Услышав такое, Пень натуральным образом заплакал. Слёзы лились из глаз, и он пачкался лицом в свежей земле.
— С…и, всех ненавижу! С…и, — рыдал он, бессильно воя.
— Ну Андрей Григорьевич уж простите, могли сами со мной помириться, — я сделал вид, что мне его стало жалко, — мы с вами хоть и не были друзьями, но и не враждовали. Если бы не эти МУР-цы со своими допросами, я бы вообще молчал про вас и интернат.
Он словно тонущий, схватился за брошенную мной соломинку.
— Да, конечно Вань! Я ведь столько для тебя хорошего сделал! Пусть в некоторых моментах и был неправ, но и ты хорош! Натравил на меня эту проверку, чуть всю душу не вытрясли.
— Андрей Григорьевич, а вы обо мне гадости во всесоюзные газеты сочиняли, — напомнил я ему, — но я не в обиде, вы кстати слышали? Как эта тварь Брежнева на меня запала? Пришлось даже из Москвы уехать.
— Конечно Вань, — закивал он головой, — мне много чего про эту престарелую шл…у рассказывали. И как она с женой Щёлокова бриллиантами торгует, пользуясь прикрытием мужа, и про их бл. во я тоже много чего слышал.
— Эх, хороший вы человек Андрей Григорьевич, — вздохнул я, снова вставая, — но сами понимаете, я женюсь уже на немке по документам, и денежки со счёта будут у меня, пока её папочка не выйдет на заслуженную пенсию и приедет к нам, чтобы внуков нянчить.
— Ваня, — он судорожно соображал, понимал, что мой лом в руке рядом с его головой, ни к чему хорошему не приведёт, — слушай, а давай, эти деньги только нам достанутся? Я много не прошу, пусть тридцать процентов, остальное готов тебе отдать!
Я задумался, и он мгновенно понял, что это и правда его единственный шанс.
— К сожалению, я вам не верю Андрей Григорьевич, это вы сейчас такой добрый, а как станете свободным только и ищи вас, — наконец решил я, поднимая лом.
— Ваня! — заверещал он, — не губи! Всё отдам, только освободи!
— Хорошо, пусть я вам поверил. Давайте только Андрей Григорьевич проверим, насколько вы честны со мной? — я снова убрал лом к его большому облегчению, — я вам называю цифру, вы говорите следующую, если вы называете её неправильно, я вам ломаю руку или ногу? А? Как вам предложение?
Он застучал зубами.
— Девять, — назвал я первую цифру номерного счёта в Deutsche Bank AG.
— Один, — его глаза тут же стали тухнуть, когда он понял, что мне известен полный номер.
— Давайте проверим пароль? — предложил я, — кто начнёт? Я? Или вы?

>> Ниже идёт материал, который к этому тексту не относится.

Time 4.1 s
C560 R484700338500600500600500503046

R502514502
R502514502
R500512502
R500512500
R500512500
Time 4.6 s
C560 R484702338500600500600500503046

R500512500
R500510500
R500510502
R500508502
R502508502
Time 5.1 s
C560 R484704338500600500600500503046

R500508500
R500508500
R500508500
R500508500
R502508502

— Не нужно Иван, я понял, что ты хочешь, — хрипло ответил он, — дай мне честное своё слово, что ты меня отпустишь и я скажу пароль сам. Видимо КГБ-шник не доверяет тебе, раз не сказал пароль доступа к счёту.
— Не сказал гнида, — стеснительно развёл я руками, признавая, что он раскусил мою хитрость.

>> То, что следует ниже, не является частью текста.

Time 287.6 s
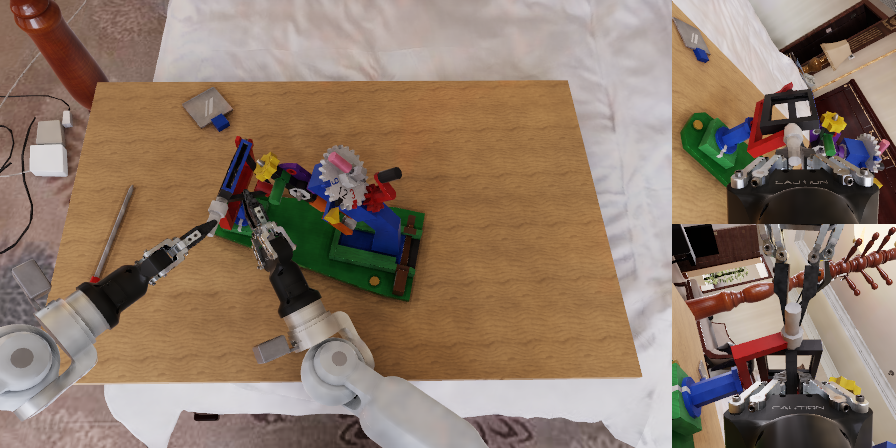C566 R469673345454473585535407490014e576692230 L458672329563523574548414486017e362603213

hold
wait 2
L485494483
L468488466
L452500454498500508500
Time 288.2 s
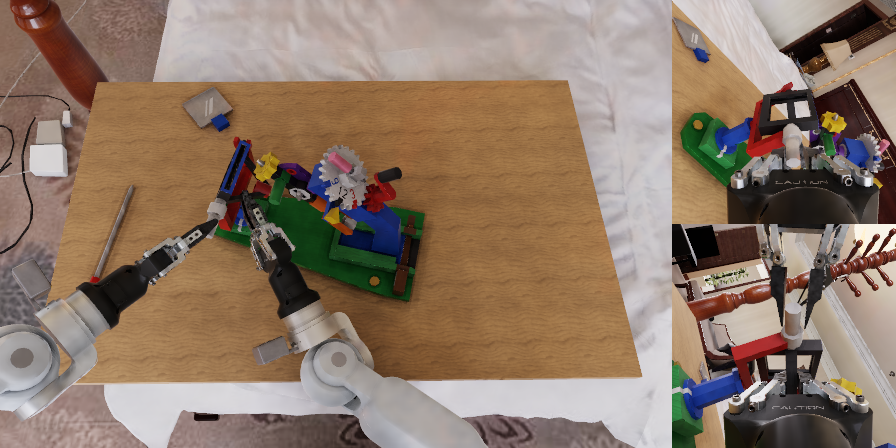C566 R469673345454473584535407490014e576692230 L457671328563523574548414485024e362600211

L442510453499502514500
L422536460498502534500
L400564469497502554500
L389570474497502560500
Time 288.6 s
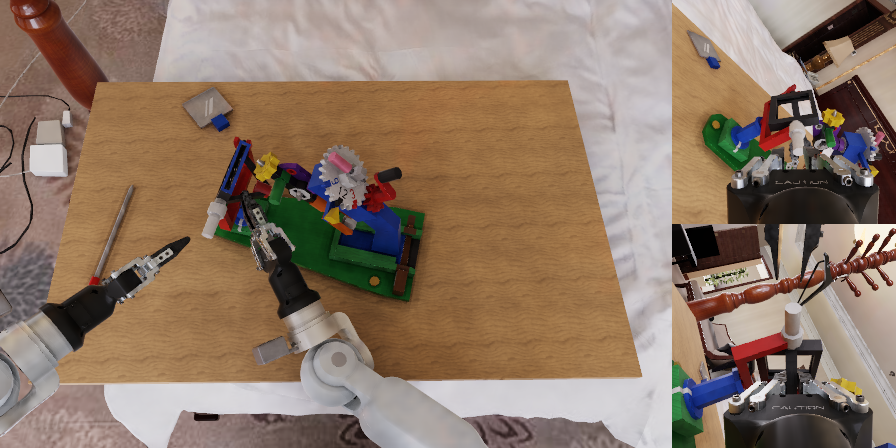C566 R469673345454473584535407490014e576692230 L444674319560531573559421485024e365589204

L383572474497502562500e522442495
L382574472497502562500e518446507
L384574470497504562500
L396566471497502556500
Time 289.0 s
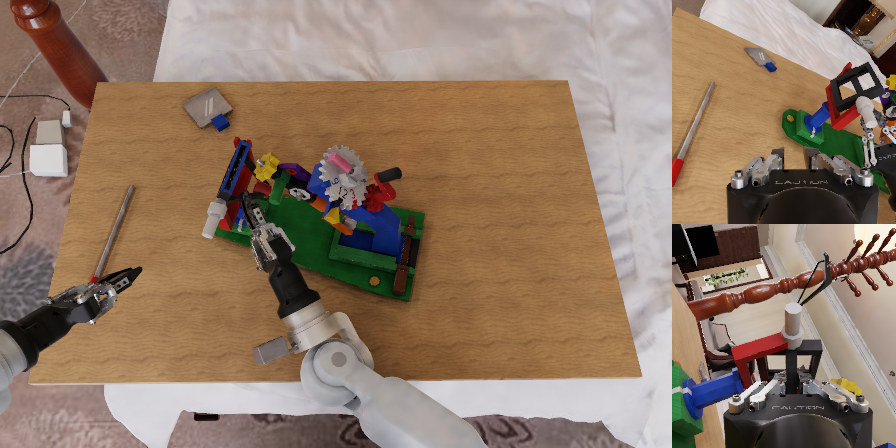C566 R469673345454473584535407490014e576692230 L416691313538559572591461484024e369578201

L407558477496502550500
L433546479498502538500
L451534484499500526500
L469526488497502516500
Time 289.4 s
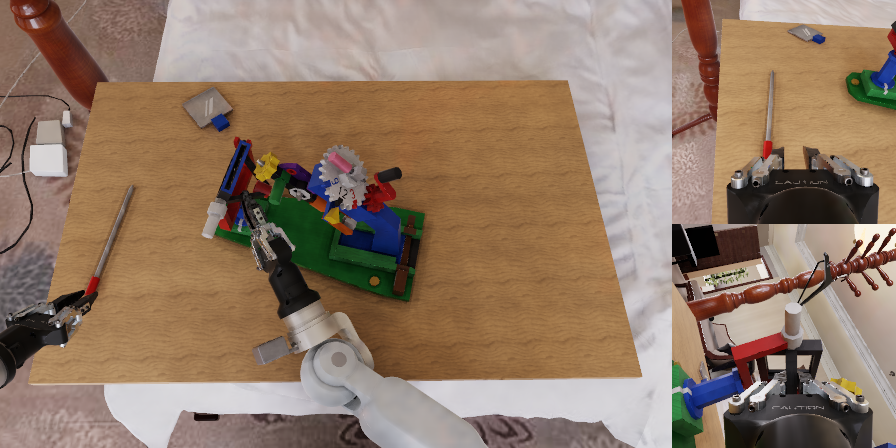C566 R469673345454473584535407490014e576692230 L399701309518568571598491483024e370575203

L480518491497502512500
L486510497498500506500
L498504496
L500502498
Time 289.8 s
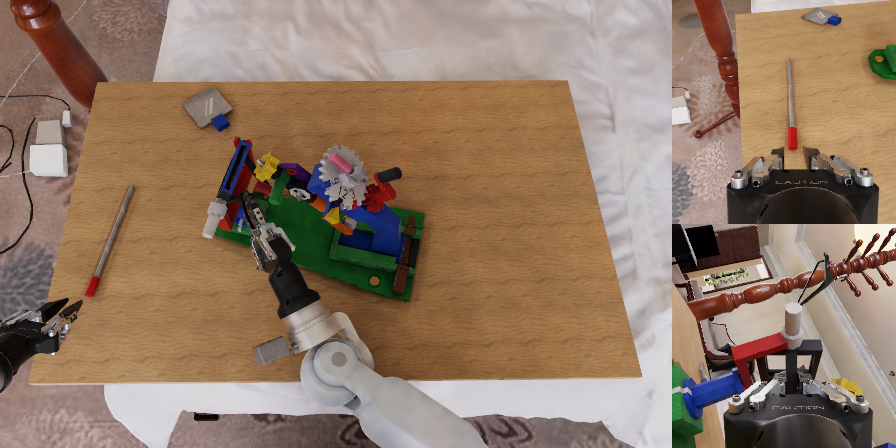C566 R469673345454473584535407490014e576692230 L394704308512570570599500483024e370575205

— Иван? Я доверюсь твоему слову, — он посмотрел на меня с ожиданием.
— Не знаю, у меня и так эти деньги уже почти в руках, осталось только подождать пару лет, — я задумчиво почесал голову.
— Ты их заберёшь один, сам, а я просто уеду куда-нибудь и буду жить скромной жизнью.

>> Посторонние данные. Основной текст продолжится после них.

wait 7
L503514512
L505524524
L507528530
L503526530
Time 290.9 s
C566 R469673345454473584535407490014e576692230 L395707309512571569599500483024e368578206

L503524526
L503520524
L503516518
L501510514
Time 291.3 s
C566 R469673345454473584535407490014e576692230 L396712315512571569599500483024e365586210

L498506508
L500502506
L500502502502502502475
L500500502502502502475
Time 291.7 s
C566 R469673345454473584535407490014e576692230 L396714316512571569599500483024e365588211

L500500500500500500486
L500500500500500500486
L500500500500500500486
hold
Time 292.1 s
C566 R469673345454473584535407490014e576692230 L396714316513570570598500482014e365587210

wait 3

Мне пришлось сделать задумчивый вид и нехотя согласится, поскольку если бы я сразу пообещал, то он бы наверняка заподозрил неладное.
— Хорошо, называйте пароль, я вас отпускаю, если он окажется неверным я всё равно ничего не теряю, вернусь к плану «А», но только попрошу Фёдора Константиновича найти вас и поговорить уже предметно.
— 9980 7654 9765 3346, - быстро продиктовал он.
— Я держу слово, — воткнув лом в землю, я подошёл и наклонился, чтобы якобы его развязать, а сам кастетом, снова оглушил Пня. Затем безвольное тело подтащил к яме, сломал ему ломом обе руки, чтобы точно не выкарабкался из могилы и посадил вниз в сидячем положении. Затем бережно укрыл ветками, чтобы земля на него не сыпалась и осталось немного воздуха, а затем стал закапывать, живьём. Я специально решил подарить ему такую смерть, чтобы он на себе ощутил, что значит — безысходность. То же, что чувствовали все те дети, над которыми он безнаказанно издевался, насиловал, убивал их, все эти долгие годы. Медленная смерть от удушья в собственной могиле, мне показалась самым лучшим выбором, для такого как он.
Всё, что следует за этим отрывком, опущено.